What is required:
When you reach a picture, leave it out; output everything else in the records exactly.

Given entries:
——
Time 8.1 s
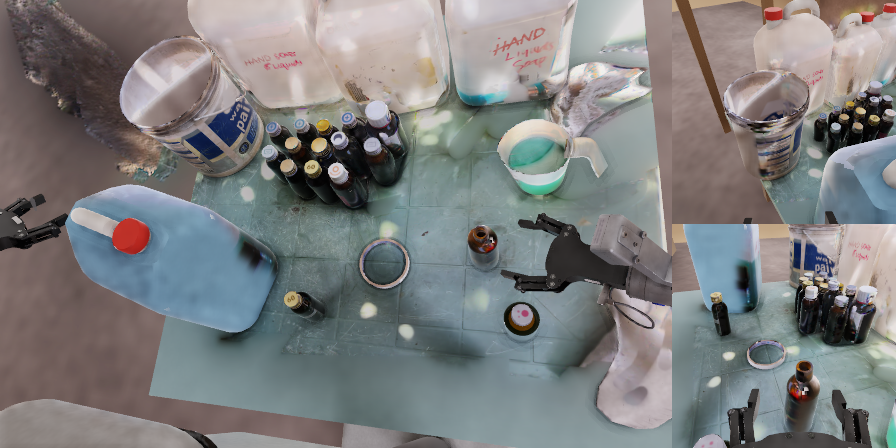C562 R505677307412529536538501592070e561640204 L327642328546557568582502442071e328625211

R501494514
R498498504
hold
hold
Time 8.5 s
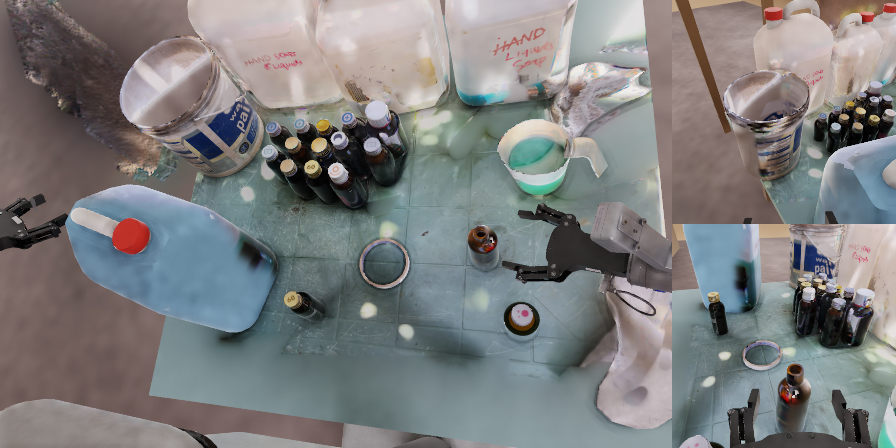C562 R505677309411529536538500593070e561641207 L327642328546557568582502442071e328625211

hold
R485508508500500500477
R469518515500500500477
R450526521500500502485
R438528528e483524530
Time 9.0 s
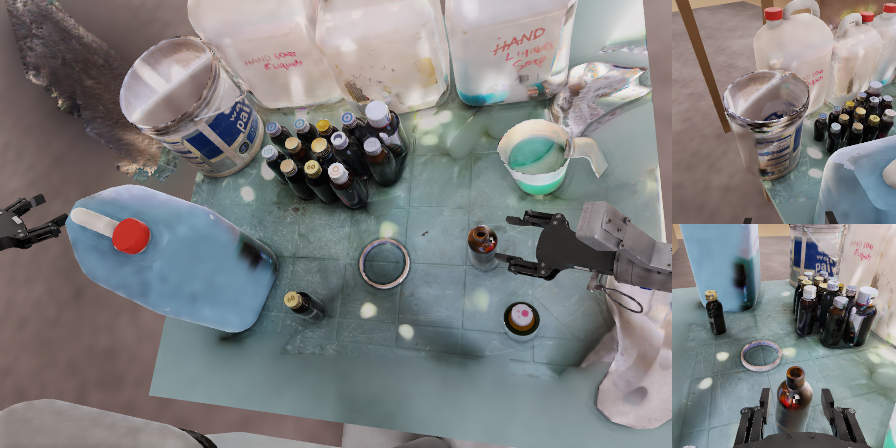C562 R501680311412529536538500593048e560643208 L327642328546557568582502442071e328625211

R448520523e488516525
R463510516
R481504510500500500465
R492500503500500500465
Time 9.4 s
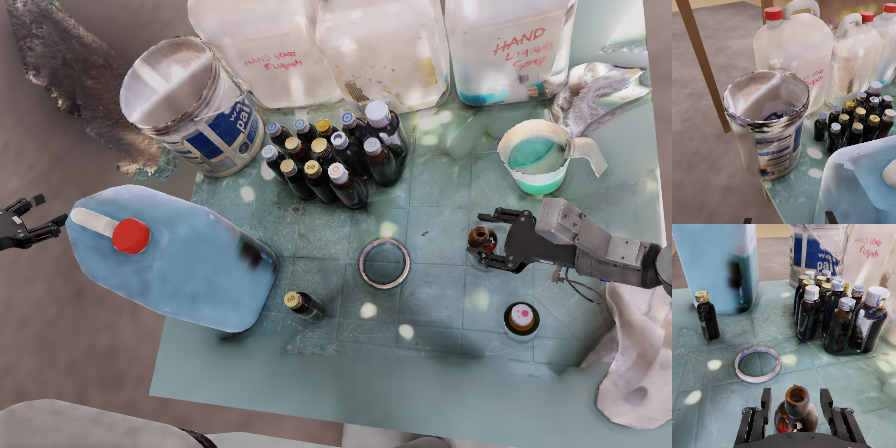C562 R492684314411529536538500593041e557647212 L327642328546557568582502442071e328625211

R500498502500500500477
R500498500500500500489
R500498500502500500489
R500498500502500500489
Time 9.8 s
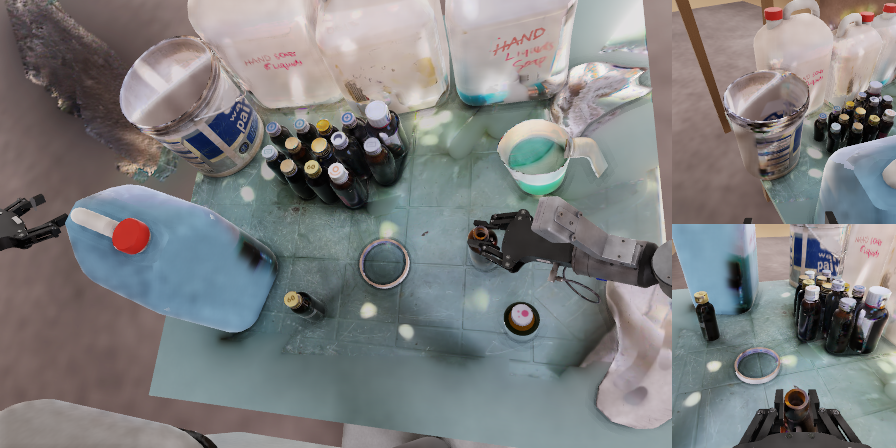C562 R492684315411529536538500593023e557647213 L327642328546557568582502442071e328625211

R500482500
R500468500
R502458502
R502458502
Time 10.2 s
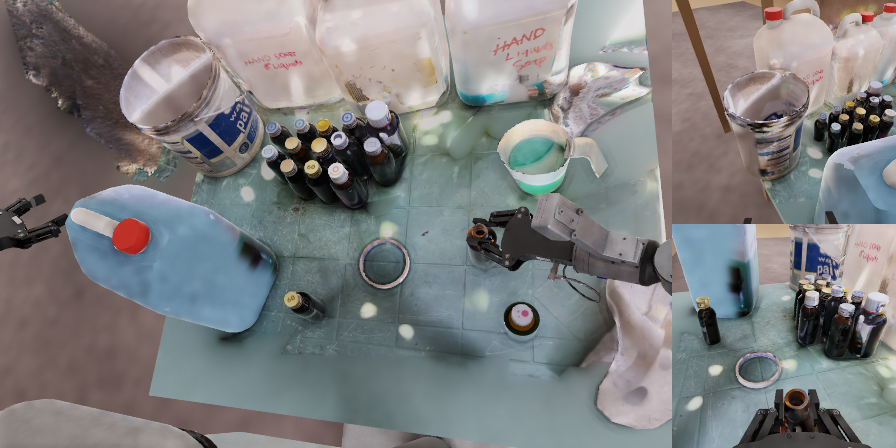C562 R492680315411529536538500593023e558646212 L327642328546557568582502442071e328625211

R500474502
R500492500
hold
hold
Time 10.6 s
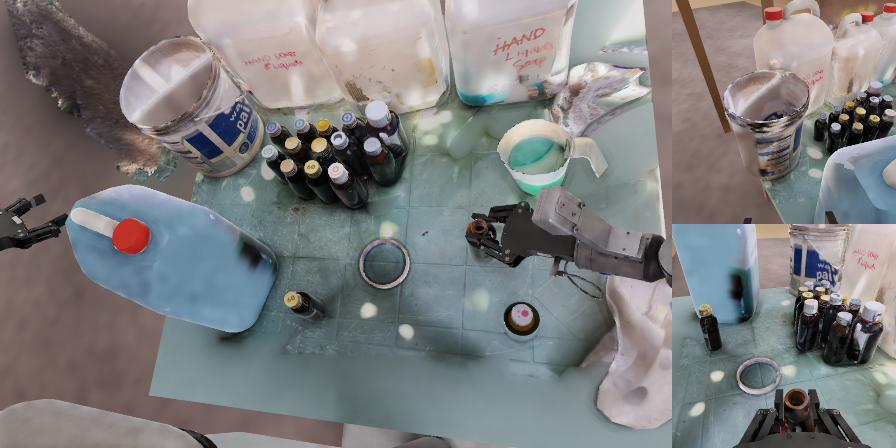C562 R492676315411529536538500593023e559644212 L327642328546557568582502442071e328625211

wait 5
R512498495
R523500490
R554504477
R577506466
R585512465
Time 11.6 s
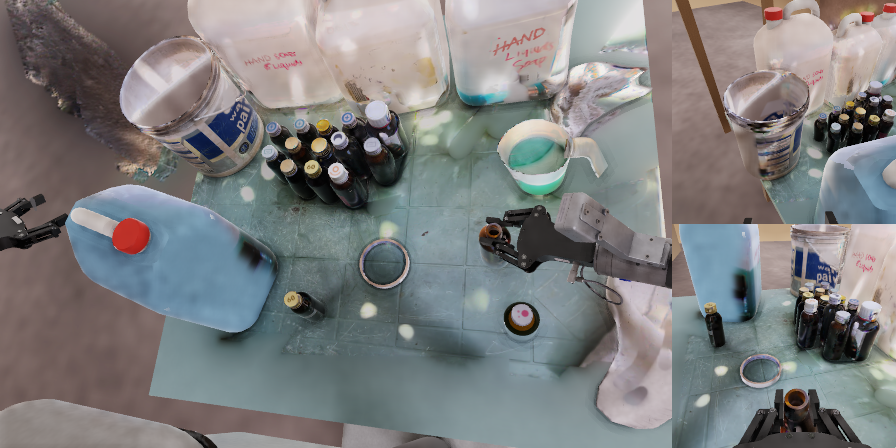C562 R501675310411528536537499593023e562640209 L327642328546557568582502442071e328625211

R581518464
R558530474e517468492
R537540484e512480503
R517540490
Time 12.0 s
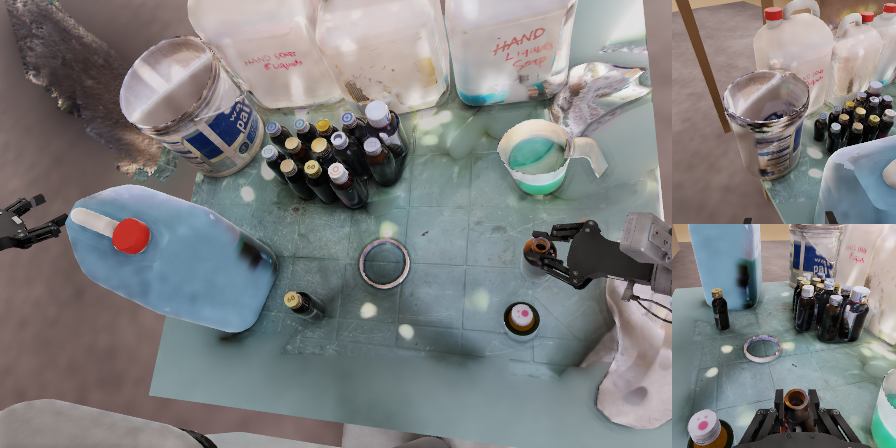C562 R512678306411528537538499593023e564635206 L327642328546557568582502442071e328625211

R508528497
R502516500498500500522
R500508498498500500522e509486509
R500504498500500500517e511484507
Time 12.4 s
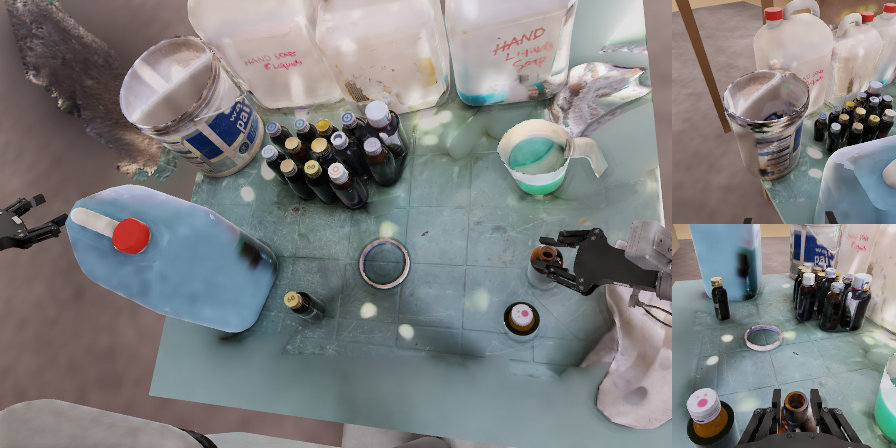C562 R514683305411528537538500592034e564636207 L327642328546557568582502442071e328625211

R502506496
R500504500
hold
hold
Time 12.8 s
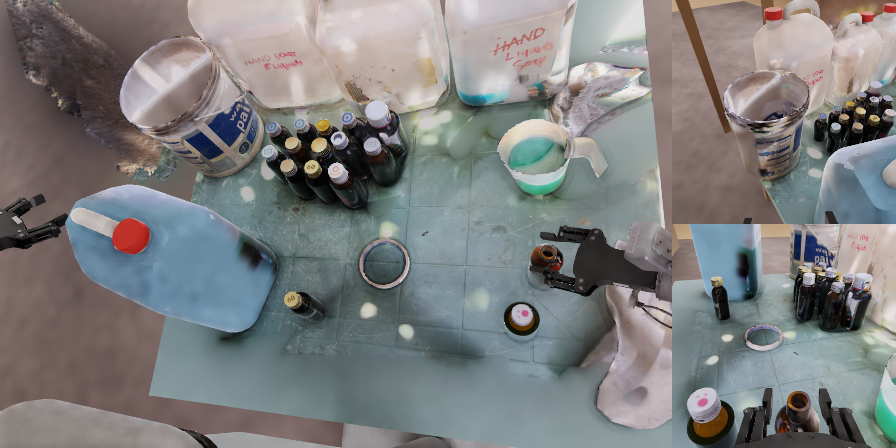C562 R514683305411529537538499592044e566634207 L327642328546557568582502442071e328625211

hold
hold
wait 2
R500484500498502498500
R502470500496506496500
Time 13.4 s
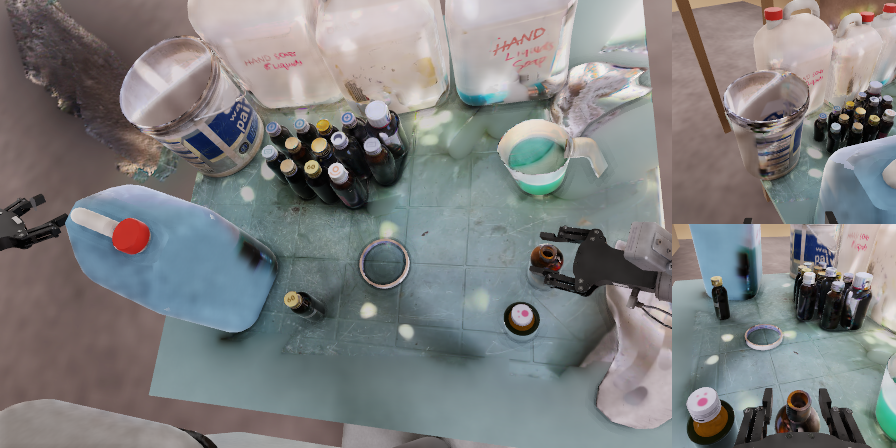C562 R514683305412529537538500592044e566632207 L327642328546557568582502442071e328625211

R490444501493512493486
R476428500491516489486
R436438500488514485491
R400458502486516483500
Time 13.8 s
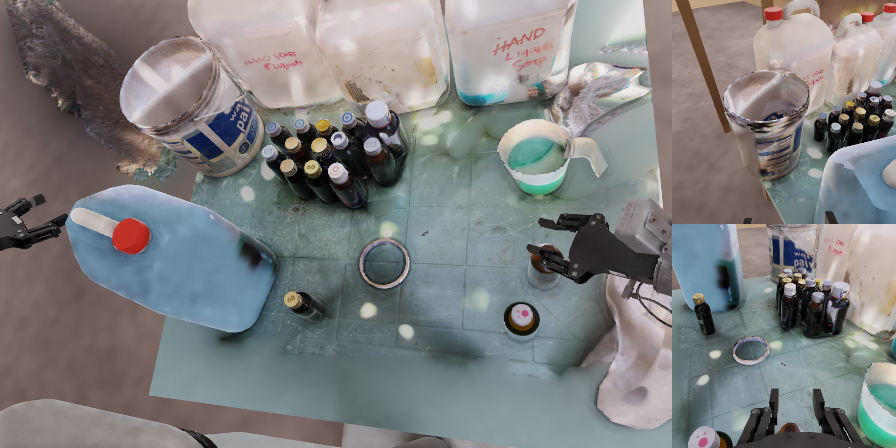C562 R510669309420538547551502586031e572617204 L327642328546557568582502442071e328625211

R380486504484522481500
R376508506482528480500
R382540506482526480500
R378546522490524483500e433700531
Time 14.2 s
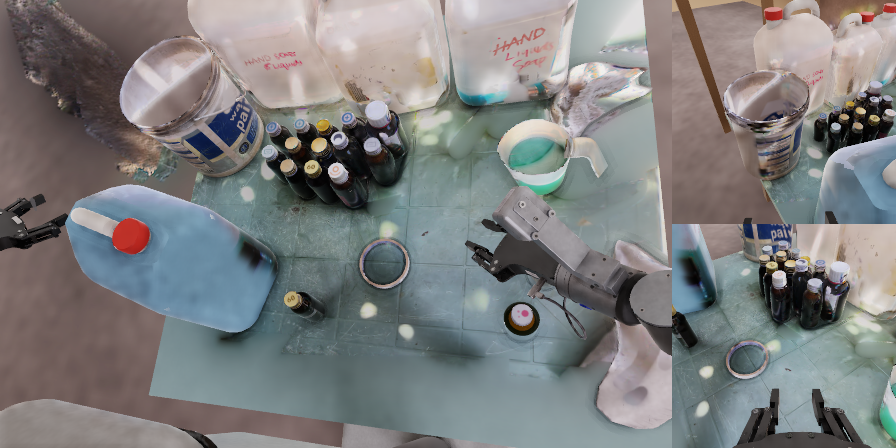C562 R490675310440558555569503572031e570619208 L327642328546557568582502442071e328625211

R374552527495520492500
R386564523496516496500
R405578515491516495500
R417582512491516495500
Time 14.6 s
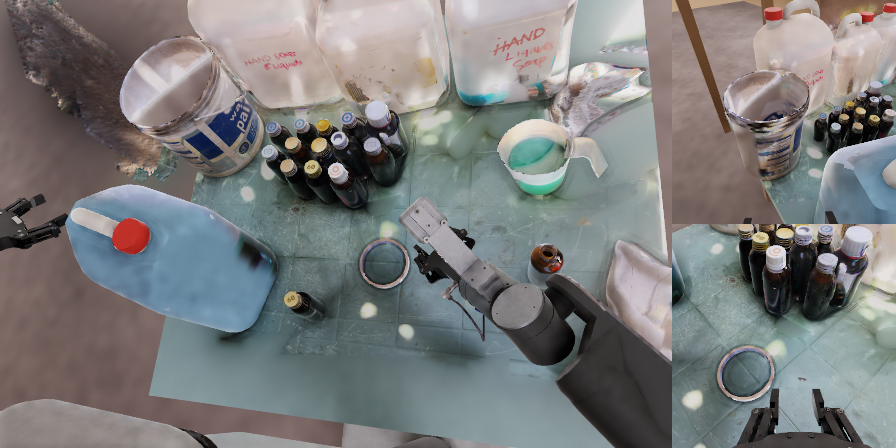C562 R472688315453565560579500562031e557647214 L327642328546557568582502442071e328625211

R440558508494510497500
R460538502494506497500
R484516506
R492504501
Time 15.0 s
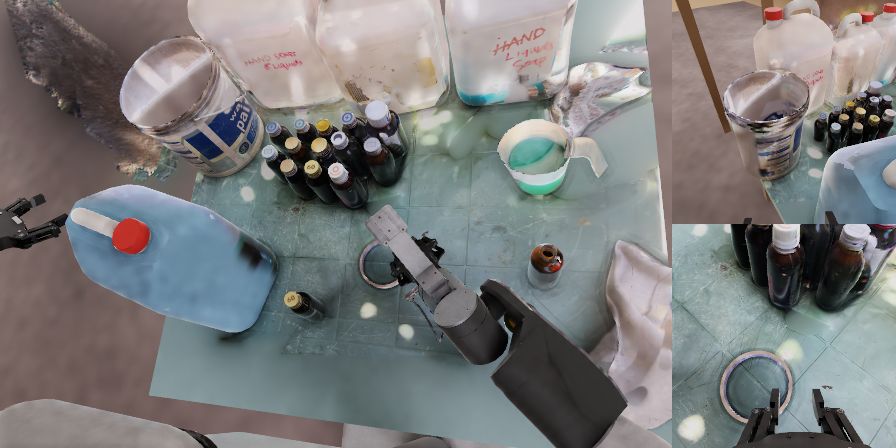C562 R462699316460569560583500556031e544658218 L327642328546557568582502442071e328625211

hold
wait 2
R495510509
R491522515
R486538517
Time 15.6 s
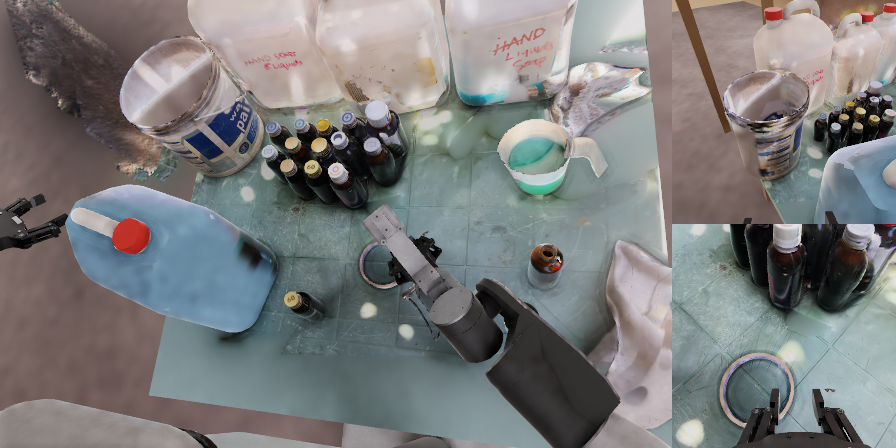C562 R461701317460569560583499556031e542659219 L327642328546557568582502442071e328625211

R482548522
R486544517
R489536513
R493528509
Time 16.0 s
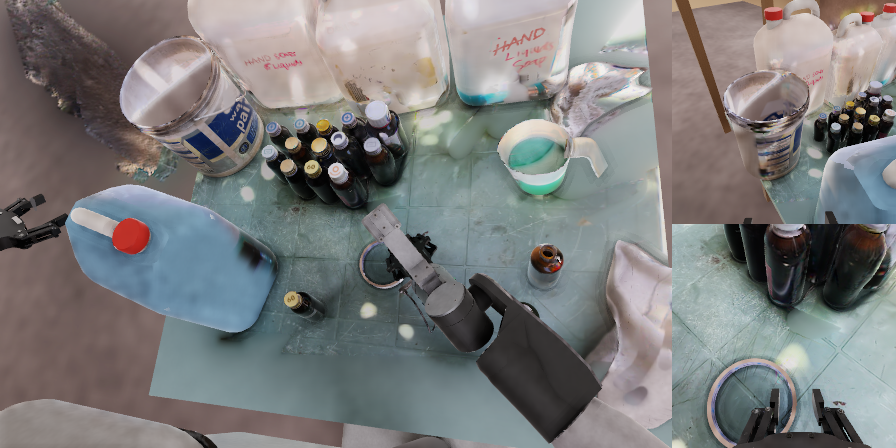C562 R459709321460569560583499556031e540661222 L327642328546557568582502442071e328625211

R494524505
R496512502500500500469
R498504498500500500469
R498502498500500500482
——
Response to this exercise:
Time 8.1 s
C562 R505677307412529536538501592070e561640204 L327642328546557568582502442071e328625211

R501494514
R498498504
hold
hold
Time 8.5 s
C562 R505677309411529536538500593070e561641207 L327642328546557568582502442071e328625211

hold
R485508508500500500477
R469518515500500500477
R450526521500500502485
R438528528e483524530
Time 9.0 s
C562 R501680311412529536538500593048e560643208 L327642328546557568582502442071e328625211

R448520523e488516525
R463510516
R481504510500500500465
R492500503500500500465
Time 9.4 s
C562 R492684314411529536538500593041e557647212 L327642328546557568582502442071e328625211

R500498502500500500477
R500498500500500500489
R500498500502500500489
R500498500502500500489
Time 9.8 s
C562 R492684315411529536538500593023e557647213 L327642328546557568582502442071e328625211

R500482500
R500468500
R502458502
R502458502
Time 10.2 s
C562 R492680315411529536538500593023e558646212 L327642328546557568582502442071e328625211

R500474502
R500492500
hold
hold
Time 10.6 s
C562 R492676315411529536538500593023e559644212 L327642328546557568582502442071e328625211

wait 5
R512498495
R523500490
R554504477
R577506466
R585512465
Time 11.6 s
C562 R501675310411528536537499593023e562640209 L327642328546557568582502442071e328625211

R581518464
R558530474e517468492
R537540484e512480503
R517540490
Time 12.0 s
C562 R512678306411528537538499593023e564635206 L327642328546557568582502442071e328625211

R508528497
R502516500498500500522
R500508498498500500522e509486509
R500504498500500500517e511484507
Time 12.4 s
C562 R514683305411528537538500592034e564636207 L327642328546557568582502442071e328625211

R502506496
R500504500
hold
hold
Time 12.8 s
C562 R514683305411529537538499592044e566634207 L327642328546557568582502442071e328625211

hold
hold
wait 2
R500484500498502498500
R502470500496506496500
Time 13.4 s
C562 R514683305412529537538500592044e566632207 L327642328546557568582502442071e328625211

R490444501493512493486
R476428500491516489486
R436438500488514485491
R400458502486516483500
Time 13.8 s
C562 R510669309420538547551502586031e572617204 L327642328546557568582502442071e328625211

R380486504484522481500
R376508506482528480500
R382540506482526480500
R378546522490524483500e433700531
Time 14.2 s
C562 R490675310440558555569503572031e570619208 L327642328546557568582502442071e328625211

R374552527495520492500
R386564523496516496500
R405578515491516495500
R417582512491516495500
Time 14.6 s
C562 R472688315453565560579500562031e557647214 L327642328546557568582502442071e328625211

R440558508494510497500
R460538502494506497500
R484516506
R492504501
Time 15.0 s
C562 R462699316460569560583500556031e544658218 L327642328546557568582502442071e328625211

hold
wait 2
R495510509
R491522515
R486538517
Time 15.6 s
C562 R461701317460569560583499556031e542659219 L327642328546557568582502442071e328625211

R482548522
R486544517
R489536513
R493528509
Time 16.0 s
C562 R459709321460569560583499556031e540661222 L327642328546557568582502442071e328625211

R494524505
R496512502500500500469
R498504498500500500469
R498502498500500500482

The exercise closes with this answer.